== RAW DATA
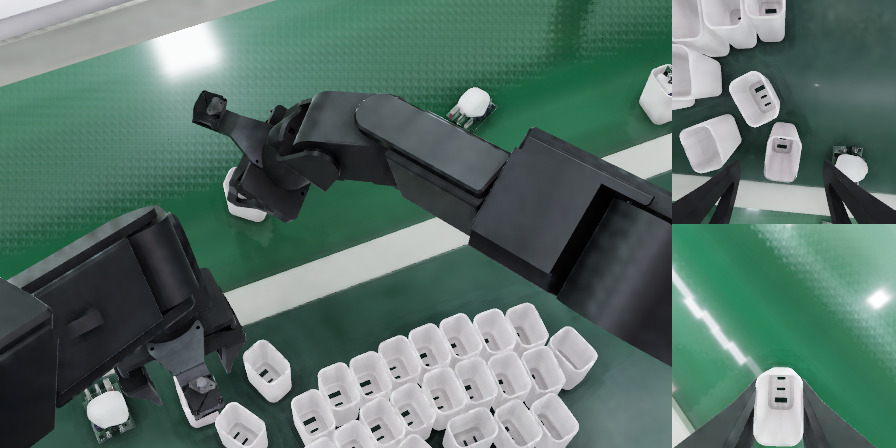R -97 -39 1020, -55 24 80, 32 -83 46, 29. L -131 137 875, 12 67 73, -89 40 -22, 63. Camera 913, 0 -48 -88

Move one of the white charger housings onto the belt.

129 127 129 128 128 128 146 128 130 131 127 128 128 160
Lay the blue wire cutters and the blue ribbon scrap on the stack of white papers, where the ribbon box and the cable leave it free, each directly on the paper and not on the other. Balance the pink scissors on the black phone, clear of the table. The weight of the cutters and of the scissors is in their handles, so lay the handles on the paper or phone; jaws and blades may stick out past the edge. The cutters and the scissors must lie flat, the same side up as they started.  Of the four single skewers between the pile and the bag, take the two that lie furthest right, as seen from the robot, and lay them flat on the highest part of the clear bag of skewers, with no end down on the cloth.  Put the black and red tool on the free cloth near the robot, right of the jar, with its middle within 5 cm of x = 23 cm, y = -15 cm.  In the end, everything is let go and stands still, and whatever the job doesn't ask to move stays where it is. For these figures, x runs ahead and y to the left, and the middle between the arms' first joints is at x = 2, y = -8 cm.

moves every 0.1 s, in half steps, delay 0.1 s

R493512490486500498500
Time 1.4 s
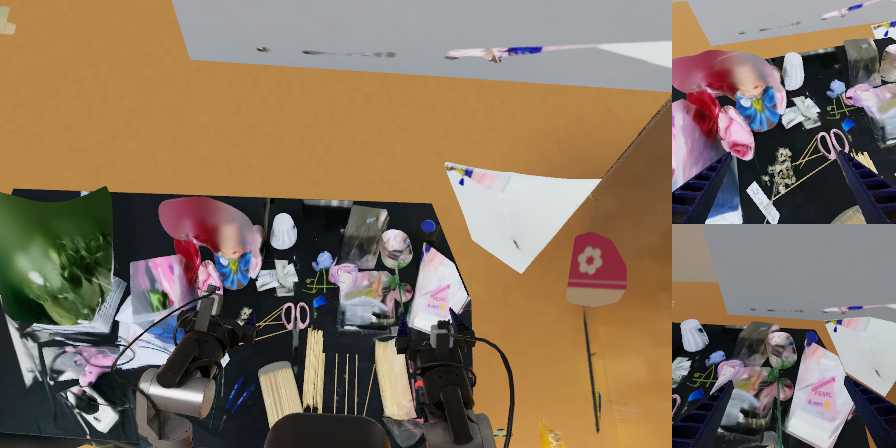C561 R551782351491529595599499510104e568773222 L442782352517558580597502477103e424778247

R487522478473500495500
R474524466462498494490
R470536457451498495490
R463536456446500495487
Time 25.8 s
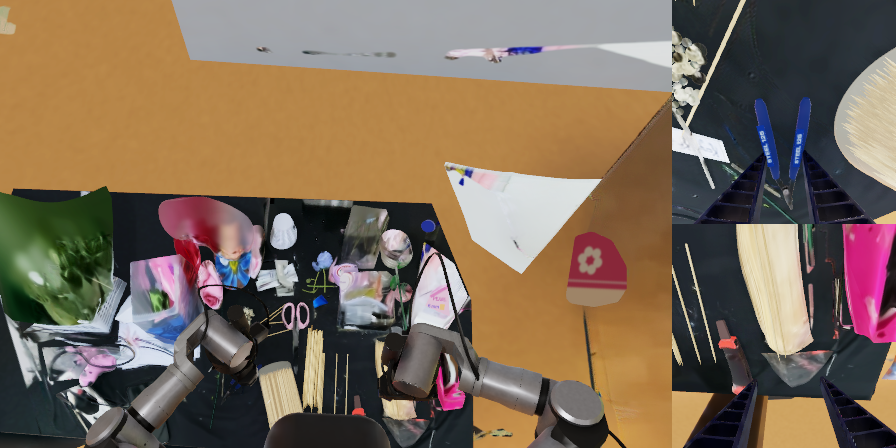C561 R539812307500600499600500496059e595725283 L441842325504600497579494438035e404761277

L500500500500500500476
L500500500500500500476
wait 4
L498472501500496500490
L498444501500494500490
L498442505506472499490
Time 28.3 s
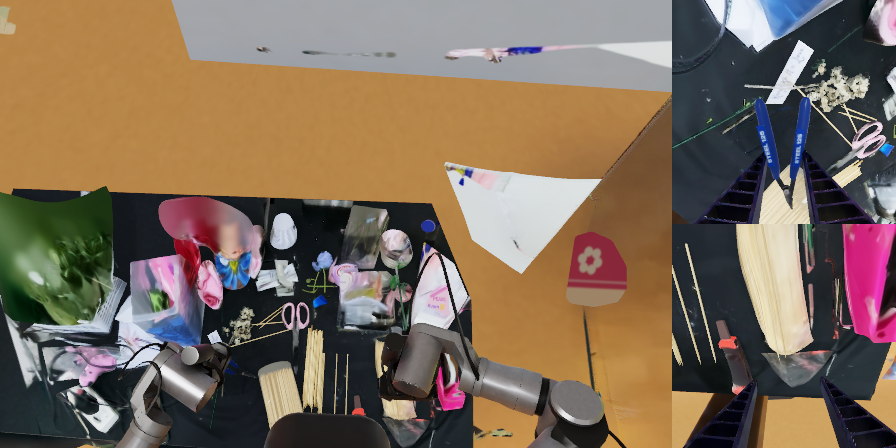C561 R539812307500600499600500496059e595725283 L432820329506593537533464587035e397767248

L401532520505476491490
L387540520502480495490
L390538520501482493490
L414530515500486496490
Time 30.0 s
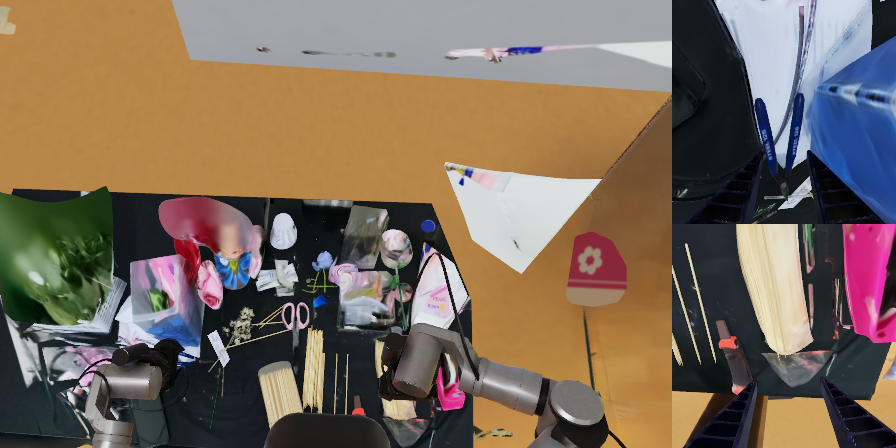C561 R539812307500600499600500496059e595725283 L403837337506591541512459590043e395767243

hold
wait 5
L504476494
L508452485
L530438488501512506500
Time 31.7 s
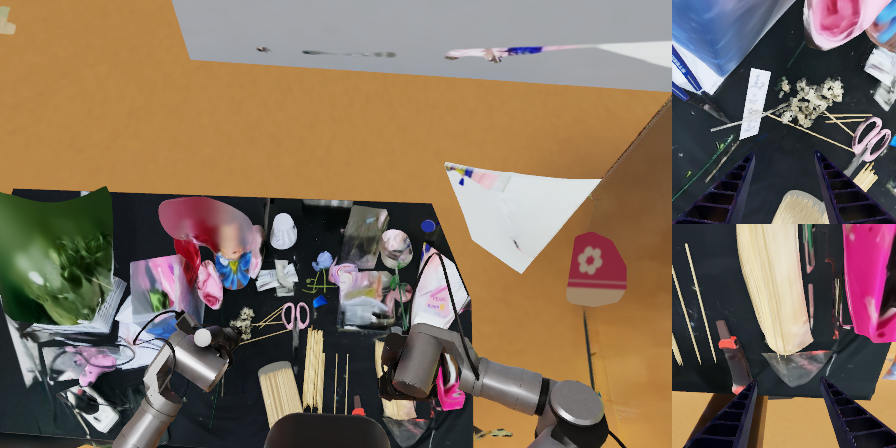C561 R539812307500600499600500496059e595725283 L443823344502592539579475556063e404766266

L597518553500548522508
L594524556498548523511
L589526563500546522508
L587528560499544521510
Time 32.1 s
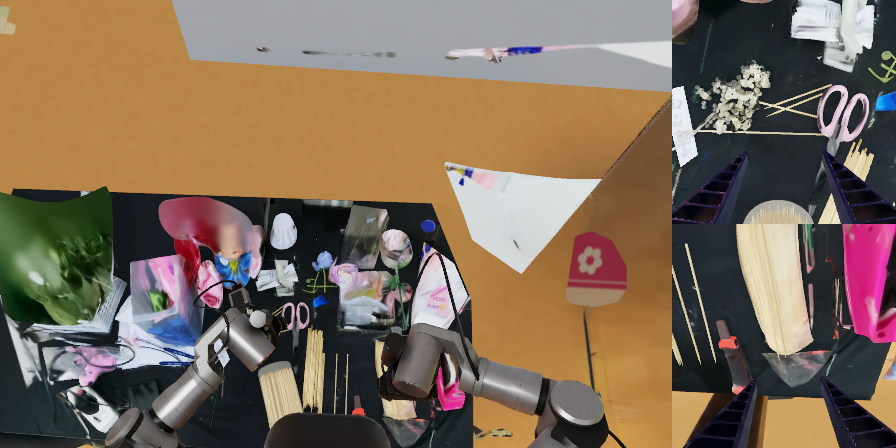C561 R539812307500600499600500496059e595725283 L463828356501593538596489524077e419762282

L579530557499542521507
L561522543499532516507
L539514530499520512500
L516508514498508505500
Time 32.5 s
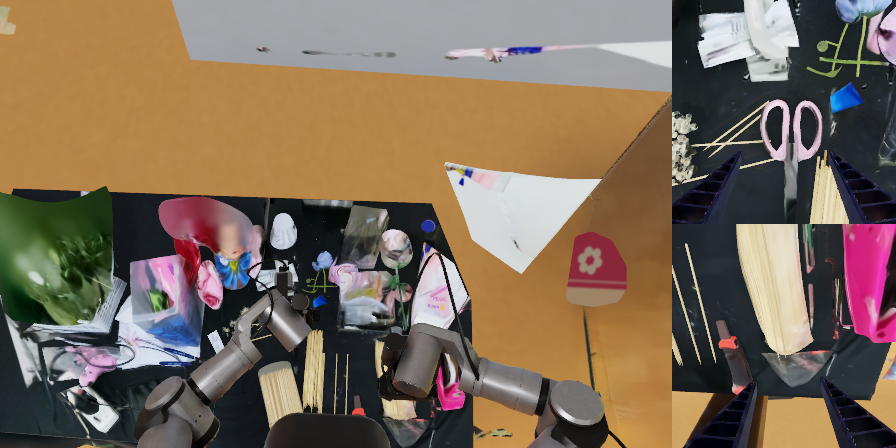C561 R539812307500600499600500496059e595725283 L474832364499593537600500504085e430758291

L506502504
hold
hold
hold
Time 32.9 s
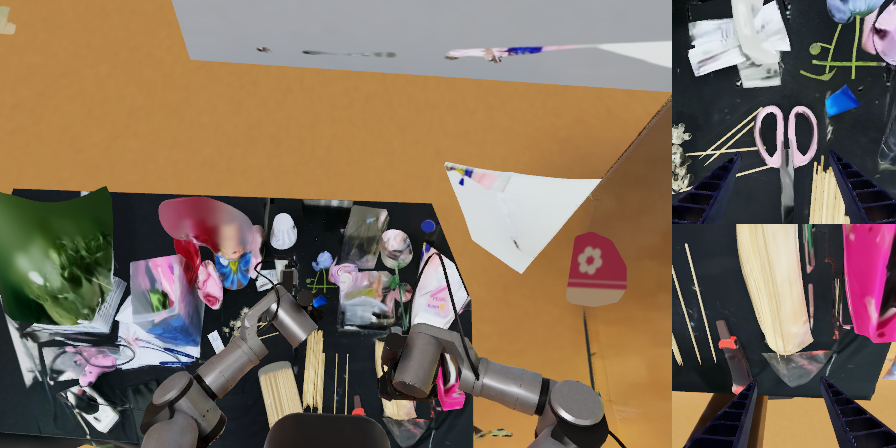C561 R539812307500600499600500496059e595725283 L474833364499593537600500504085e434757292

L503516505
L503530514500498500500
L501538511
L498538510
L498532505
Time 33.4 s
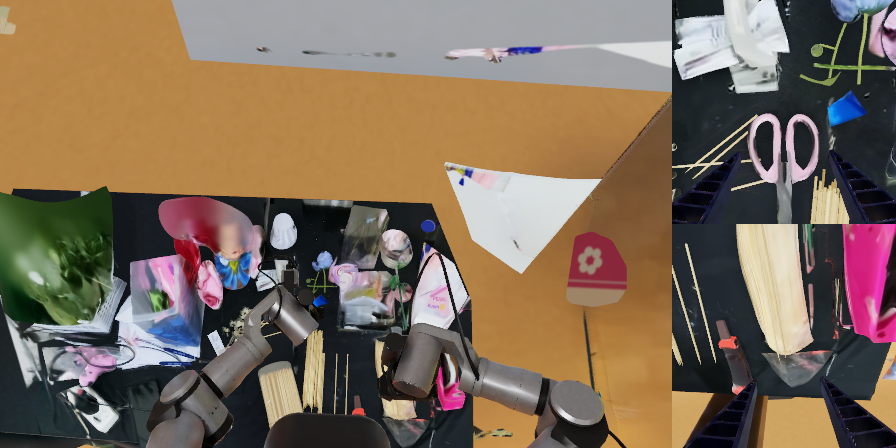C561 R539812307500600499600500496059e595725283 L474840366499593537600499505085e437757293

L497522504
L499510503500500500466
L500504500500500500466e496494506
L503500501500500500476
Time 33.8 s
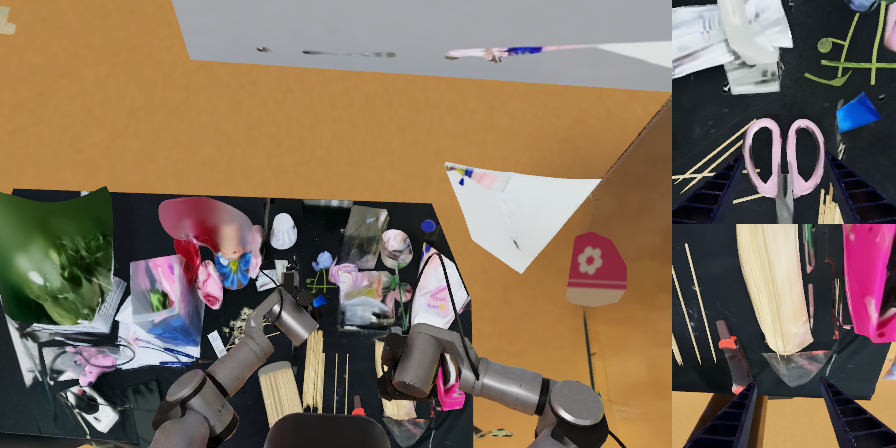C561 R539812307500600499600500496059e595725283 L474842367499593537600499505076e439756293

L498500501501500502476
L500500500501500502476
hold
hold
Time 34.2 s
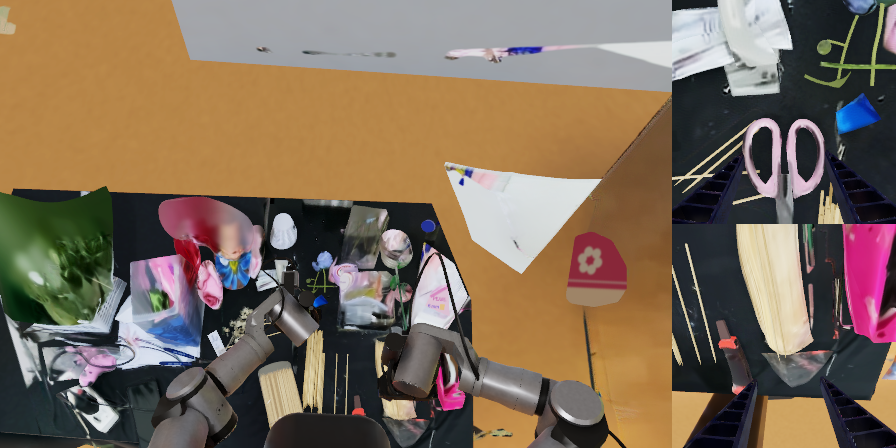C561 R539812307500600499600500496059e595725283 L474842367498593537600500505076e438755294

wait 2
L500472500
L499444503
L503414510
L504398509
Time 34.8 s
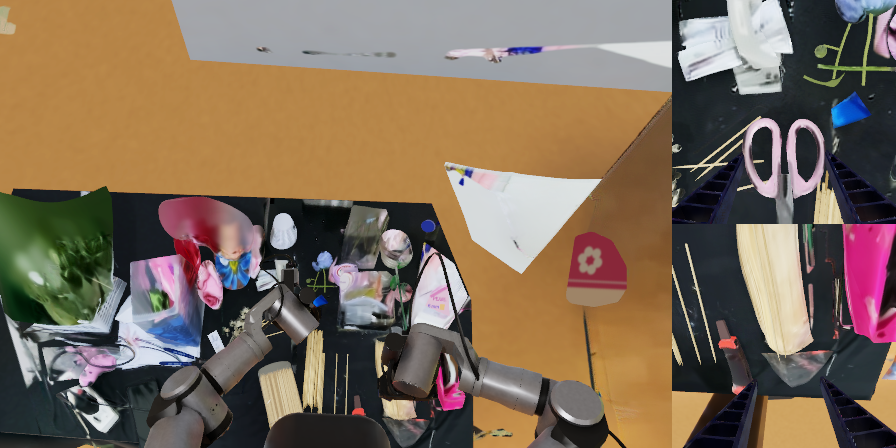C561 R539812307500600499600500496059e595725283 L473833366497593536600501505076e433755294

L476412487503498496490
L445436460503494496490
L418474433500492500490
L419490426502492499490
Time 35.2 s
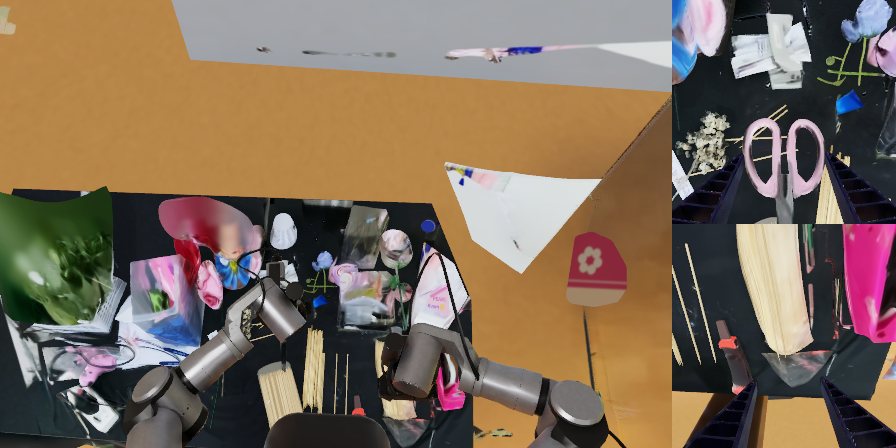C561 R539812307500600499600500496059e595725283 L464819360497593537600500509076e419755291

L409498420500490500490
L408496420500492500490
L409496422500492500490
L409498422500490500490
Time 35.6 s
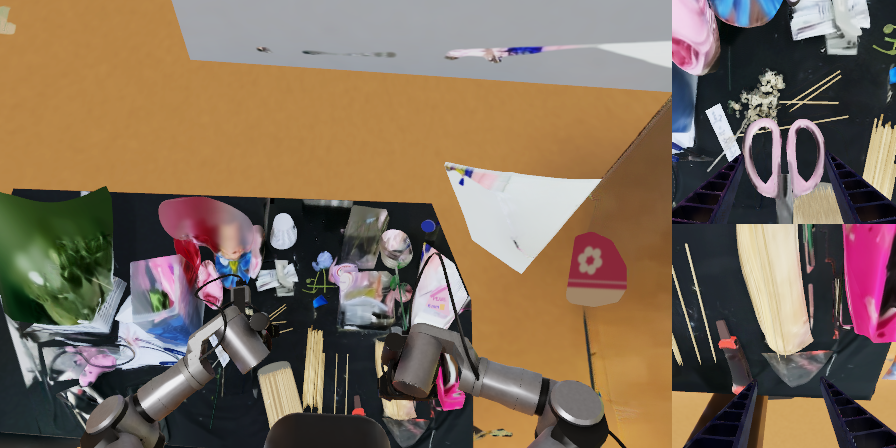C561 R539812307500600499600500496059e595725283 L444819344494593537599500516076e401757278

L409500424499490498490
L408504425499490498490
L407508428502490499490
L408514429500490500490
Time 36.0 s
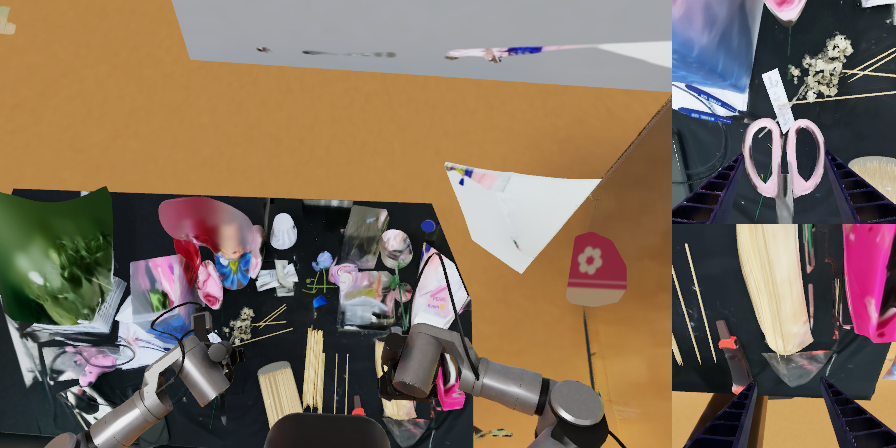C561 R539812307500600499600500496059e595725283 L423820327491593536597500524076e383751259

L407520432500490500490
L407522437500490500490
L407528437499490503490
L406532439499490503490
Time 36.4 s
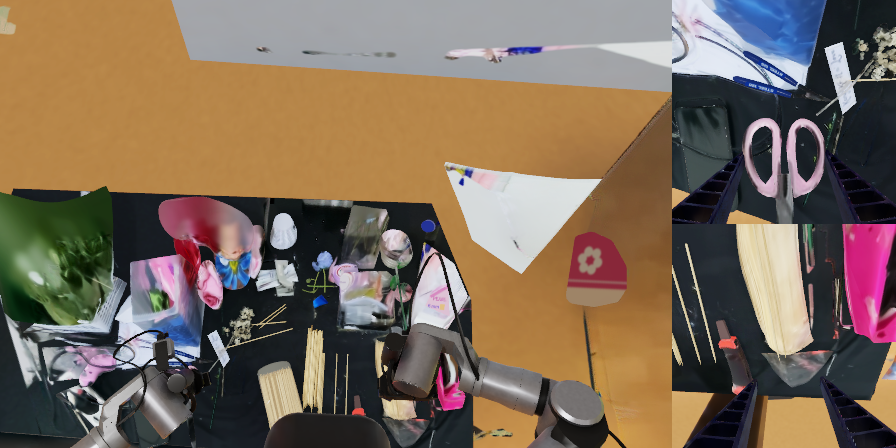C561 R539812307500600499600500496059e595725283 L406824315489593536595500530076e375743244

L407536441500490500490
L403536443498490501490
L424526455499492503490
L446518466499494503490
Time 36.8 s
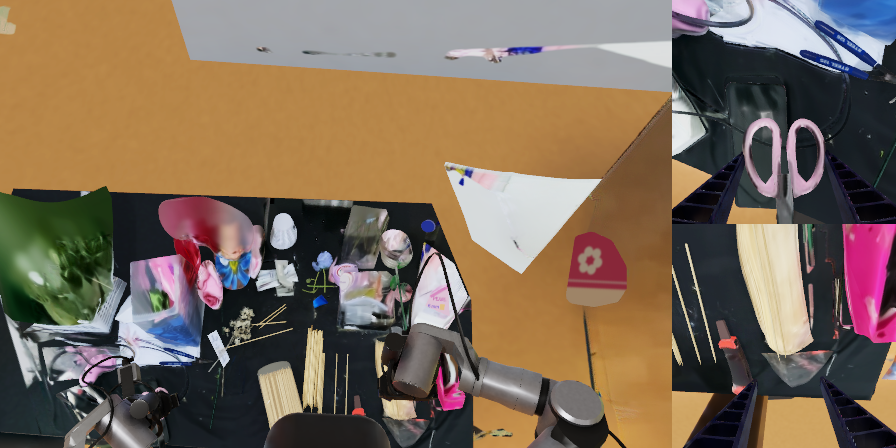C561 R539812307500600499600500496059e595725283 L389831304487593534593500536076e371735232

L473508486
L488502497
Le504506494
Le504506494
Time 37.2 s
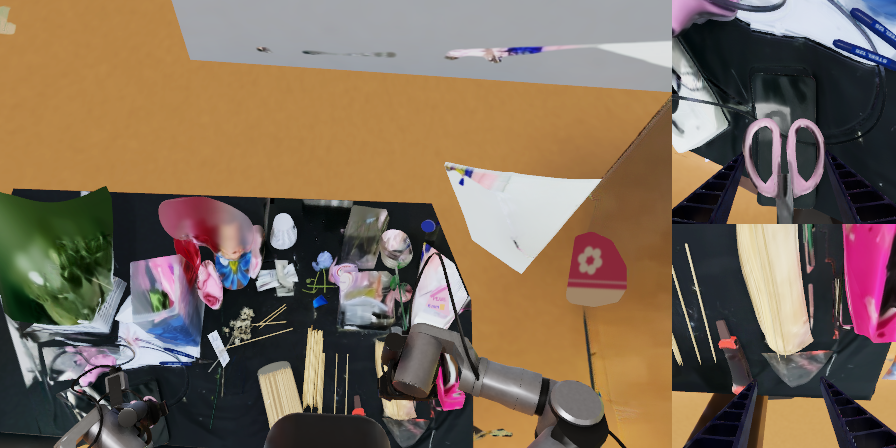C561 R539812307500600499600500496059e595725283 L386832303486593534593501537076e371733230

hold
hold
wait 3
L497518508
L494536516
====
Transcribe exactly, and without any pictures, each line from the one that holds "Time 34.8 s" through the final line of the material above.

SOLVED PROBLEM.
Time 34.8 s
C561 R539812307500600499600500496059e595725283 L473833366497593536600501505076e433755294

L476412487503498496490
L445436460503494496490
L418474433500492500490
L419490426502492499490
Time 35.2 s
C561 R539812307500600499600500496059e595725283 L464819360497593537600500509076e419755291

L409498420500490500490
L408496420500492500490
L409496422500492500490
L409498422500490500490
Time 35.6 s
C561 R539812307500600499600500496059e595725283 L444819344494593537599500516076e401757278

L409500424499490498490
L408504425499490498490
L407508428502490499490
L408514429500490500490
Time 36.0 s
C561 R539812307500600499600500496059e595725283 L423820327491593536597500524076e383751259

L407520432500490500490
L407522437500490500490
L407528437499490503490
L406532439499490503490
Time 36.4 s
C561 R539812307500600499600500496059e595725283 L406824315489593536595500530076e375743244

L407536441500490500490
L403536443498490501490
L424526455499492503490
L446518466499494503490
Time 36.8 s
C561 R539812307500600499600500496059e595725283 L389831304487593534593500536076e371735232

L473508486
L488502497
Le504506494
Le504506494
Time 37.2 s
C561 R539812307500600499600500496059e595725283 L386832303486593534593501537076e371733230

hold
hold
wait 3
L497518508
L494536516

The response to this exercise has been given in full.